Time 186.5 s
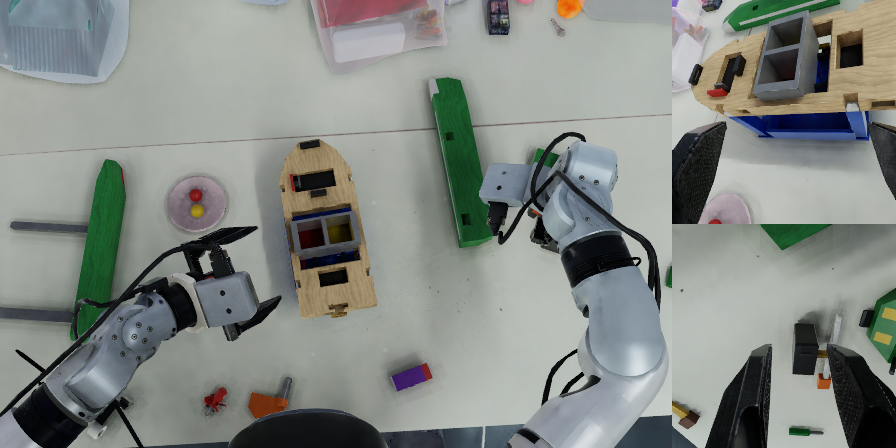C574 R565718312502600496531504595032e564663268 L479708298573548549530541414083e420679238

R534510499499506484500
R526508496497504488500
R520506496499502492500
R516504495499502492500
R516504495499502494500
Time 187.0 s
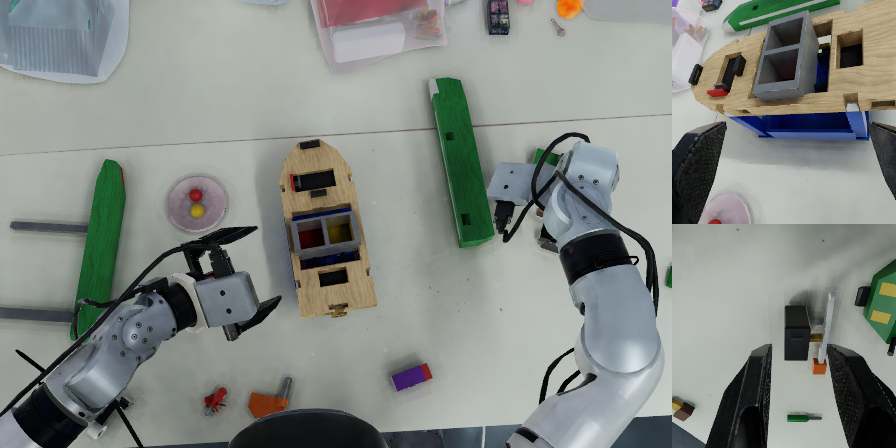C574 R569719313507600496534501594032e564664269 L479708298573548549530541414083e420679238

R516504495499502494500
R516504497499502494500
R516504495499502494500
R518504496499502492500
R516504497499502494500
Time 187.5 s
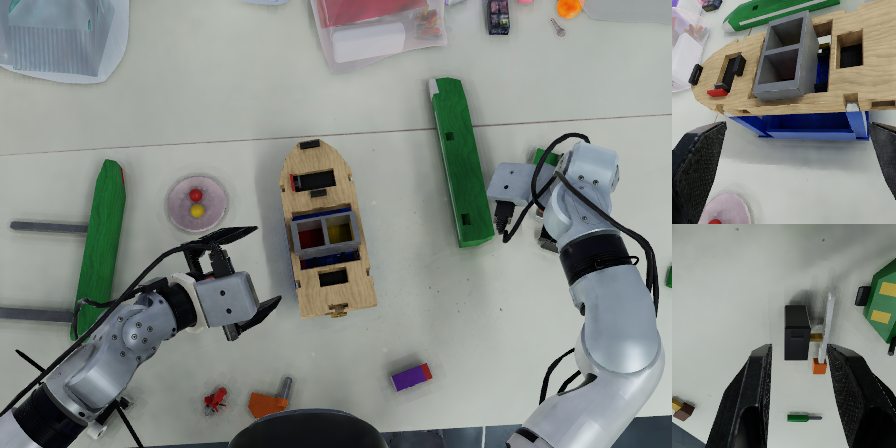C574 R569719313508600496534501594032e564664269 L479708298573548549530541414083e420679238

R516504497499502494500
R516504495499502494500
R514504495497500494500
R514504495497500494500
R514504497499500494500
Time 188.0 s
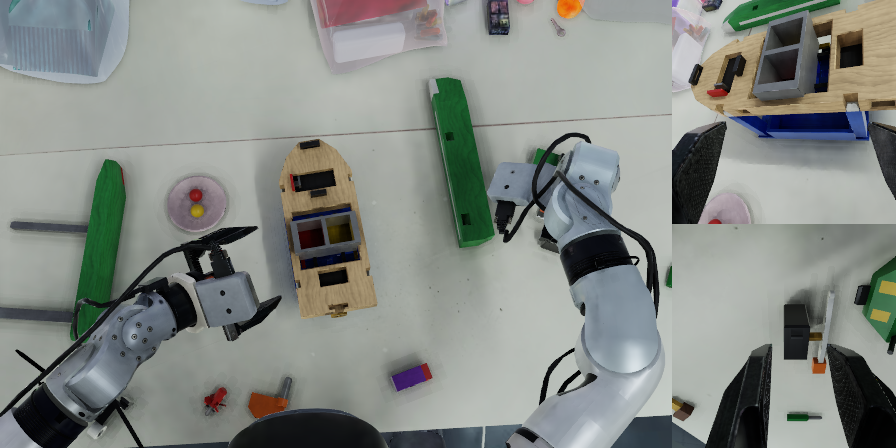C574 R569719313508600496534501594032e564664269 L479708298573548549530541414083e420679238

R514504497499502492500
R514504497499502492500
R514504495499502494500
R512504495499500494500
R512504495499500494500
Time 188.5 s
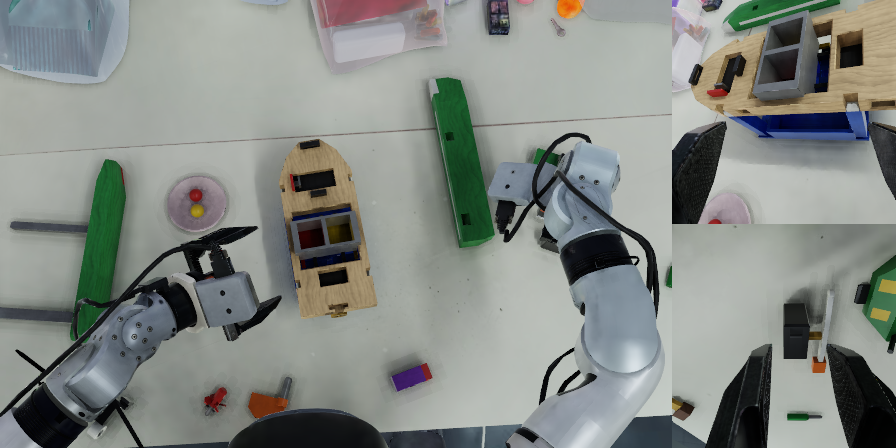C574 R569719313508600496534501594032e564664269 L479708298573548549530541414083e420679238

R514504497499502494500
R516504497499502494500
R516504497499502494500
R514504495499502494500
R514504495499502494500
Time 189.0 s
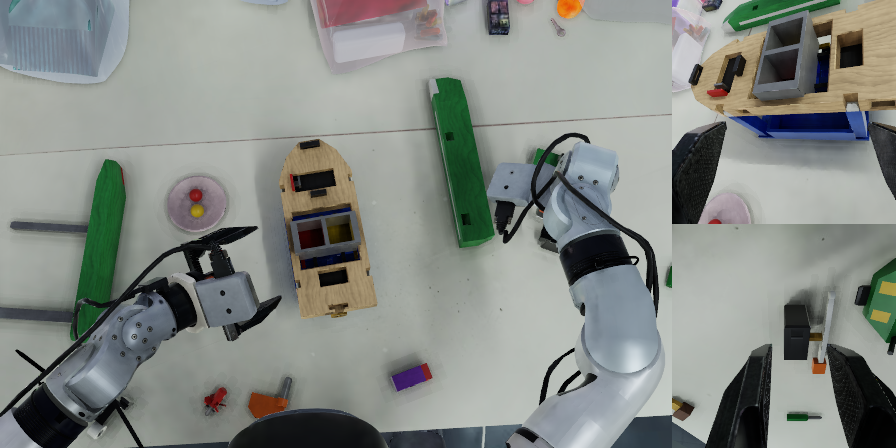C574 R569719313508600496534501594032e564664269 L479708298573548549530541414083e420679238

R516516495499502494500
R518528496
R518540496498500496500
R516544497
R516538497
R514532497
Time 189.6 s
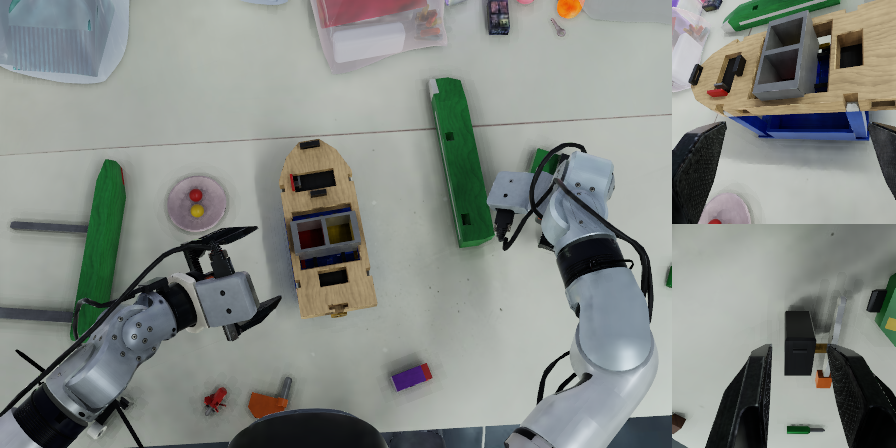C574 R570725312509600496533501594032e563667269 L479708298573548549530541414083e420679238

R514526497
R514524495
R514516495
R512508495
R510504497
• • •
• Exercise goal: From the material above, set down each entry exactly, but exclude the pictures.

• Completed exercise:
Time 186.5 s
C574 R565718312502600496531504595032e564663268 L479708298573548549530541414083e420679238

R534510499499506484500
R526508496497504488500
R520506496499502492500
R516504495499502492500
R516504495499502494500
Time 187.0 s
C574 R569719313507600496534501594032e564664269 L479708298573548549530541414083e420679238

R516504495499502494500
R516504497499502494500
R516504495499502494500
R518504496499502492500
R516504497499502494500
Time 187.5 s
C574 R569719313508600496534501594032e564664269 L479708298573548549530541414083e420679238

R516504497499502494500
R516504495499502494500
R514504495497500494500
R514504495497500494500
R514504497499500494500
Time 188.0 s
C574 R569719313508600496534501594032e564664269 L479708298573548549530541414083e420679238

R514504497499502492500
R514504497499502492500
R514504495499502494500
R512504495499500494500
R512504495499500494500
Time 188.5 s
C574 R569719313508600496534501594032e564664269 L479708298573548549530541414083e420679238

R514504497499502494500
R516504497499502494500
R516504497499502494500
R514504495499502494500
R514504495499502494500
Time 189.0 s
C574 R569719313508600496534501594032e564664269 L479708298573548549530541414083e420679238

R516516495499502494500
R518528496
R518540496498500496500
R516544497
R516538497
R514532497
Time 189.6 s
C574 R570725312509600496533501594032e563667269 L479708298573548549530541414083e420679238

R514526497
R514524495
R514516495
R512508495
R510504497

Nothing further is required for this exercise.